Сученыш. Уголок его рта дергается. Вижу, что он сдерживает ехидную улыбку, но я, сцепив зубы, молчу. Так, вдох-выдох. Считаем до десяти: один, два, три, четыре, пять…
— Тебе надо, ты и готовь! — выпаливаю, так и не добив до десятки.
— Я работаю, Рита, — произносит Мир снисходительно. — У меня на носу важный тендер, а ты прохлаждаешься две недели. Раз тебе нечем заняться, приготовь обед.
— Эй! — что за вздорная наглость! — Я вообще-то очень занята!
— Чем? Тем, что пытаешься взглядом дырку в стене проделать?
Я ахаю, от шока даже пальцами раскрытый рот прикрываю.
— Давай, Кудряха, начинай шуршать. Никто не придет сюда, чтобы приготовить тебе ужин. И даже не начинай разговор о доставке из ресторана. Видела, как дороги замело? Сюда попросту никто не доедет.
Интересно, он слышит, как я скриплю зубами от злости и досады?!
— Тебе меня совсем не жаль! — выплевываю, хотя понимаю, что этой толстокожей сволочи все нипочем.
— Пожалуешься на меня психотерапевту, — и все, он снова отворачивается, будто меня нет.
Я злюсь, закипаю, как чайник на плите, и практически начинаю свистеть. С психами отодвигаю стул и слезаю с него, ковыляю к холодильнику, достаю оттуда курицу, швыряю ее на стол.
Бедная, несчастная птичка не заслужила такого обращения, но этот булыжник уже летит вниз с огромной высоты. Его никак не остановить. Спасайся кто может.
Мою тушку, достаю специи и начинаю мариновать. Делаю все одной рукой, вторую держу как бесполезную культяпку. Откровенно мучаюсь, потому что практически за месяц я отвыкла готовить себе, да и вообще заботиться о собственных нуждах.
Достаю форму для запекания и, подняв курицу за ножку, перекладываю туда.
Неплохо было бы задействовать вторую руку. Да, это было бы идеально. И слишком просто.

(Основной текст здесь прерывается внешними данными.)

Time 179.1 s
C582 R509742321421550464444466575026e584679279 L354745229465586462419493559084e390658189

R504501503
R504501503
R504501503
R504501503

Именно поэтому я мучаюсь с одной рукой. Пытаюсь взять в руку тяжелую форму, но она не поддается. Шатается во все стороны, и несчастная курица вот-вот съедет на одну сторону и свалится на пол.
Неожиданно позади меня вырастает тень. Мирон становится за моей спиной. Плотно. Кожа к коже, тело к телу. Берет другой рукой за противоположный край и помогает мне поднять тяжелую форму. Вместе, как сиамские близнецы, не отрываясь друг от друга, мы переносим ее в духовку.

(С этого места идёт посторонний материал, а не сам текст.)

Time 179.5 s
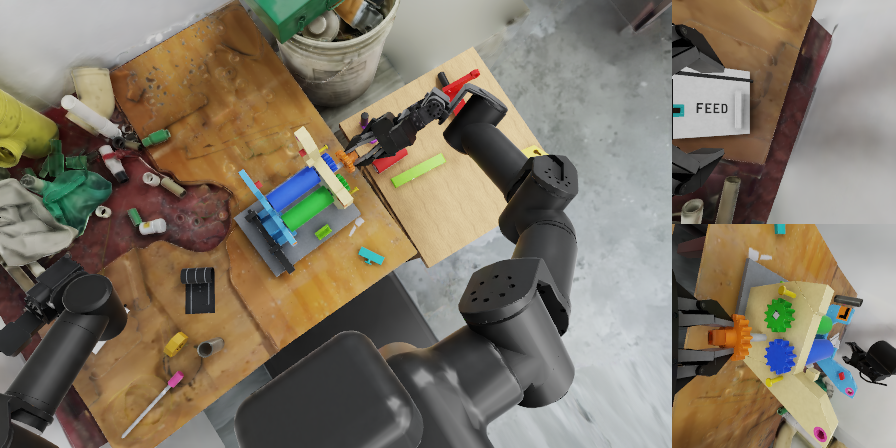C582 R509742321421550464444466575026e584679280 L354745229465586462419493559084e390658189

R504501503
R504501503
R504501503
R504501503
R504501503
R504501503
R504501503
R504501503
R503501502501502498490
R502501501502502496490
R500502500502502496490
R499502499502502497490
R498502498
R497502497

— Ну и упрямица ты, — его дыхание щекочет кожу на шее.
Волнует спокойствие внутри меня и тормошит безмятежность.
Мирон задерживается позади буквально на секунду, без стеснения тянет носом воздух, нюхает меня, а после отстраняется так же неожиданно, как и появился.

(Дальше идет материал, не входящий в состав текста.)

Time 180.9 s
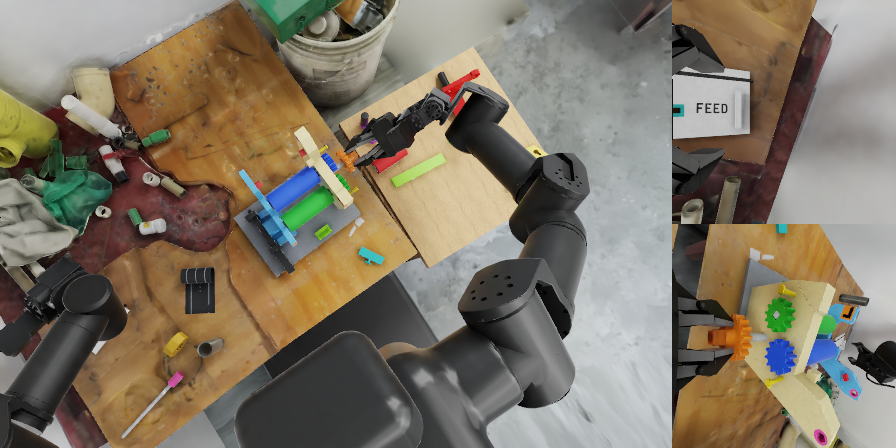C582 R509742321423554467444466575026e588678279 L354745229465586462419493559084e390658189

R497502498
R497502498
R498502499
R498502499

Разделывает курицу муж сам. Но не потому, что жалеет меня, нет. Это всегда было нашим ритуалом: я готовлю, он режет.
За ужином Мирон пьет виски, а я ряженку, потому что мешать алкоголь с транквилизаторами — ну такое себе удовольствие, конечно. Вот ряженка другое дело.
Не происходит ничего необычного. Уже ставший привычным вечер в компании бывшего мужа. Обожаемый мною теплый пол, благодаря которому я могу не переживать о том, что мои ноги могут замерзнуть, и чуть-чуть поплывшее сознание от дозы, которую я приняла по часам. Ничто не предвещает беды, но я решаю, что уже слишком счастлива и именно поэтому сейчас самое время, чтобы испортить себе настроение.
— Ты знаешь, кто меня сбил?
Мирон давится куском мяса, начинает кашлять. Хватает виски и выпивает его залпом, пытаясь остановить кашель, но делает только хуже.
— Знаешь. — Я говорю совершенно спокойно, хотя где-то внутри чувствую злость, которую гасят лекарства.
Мирон поднимает на меня взгляд. Он устал, измучен и явно недоволен тем, что я решила покопаться в этом.
— Человек, который тебя сбил, уже поплатился за то, что сделал.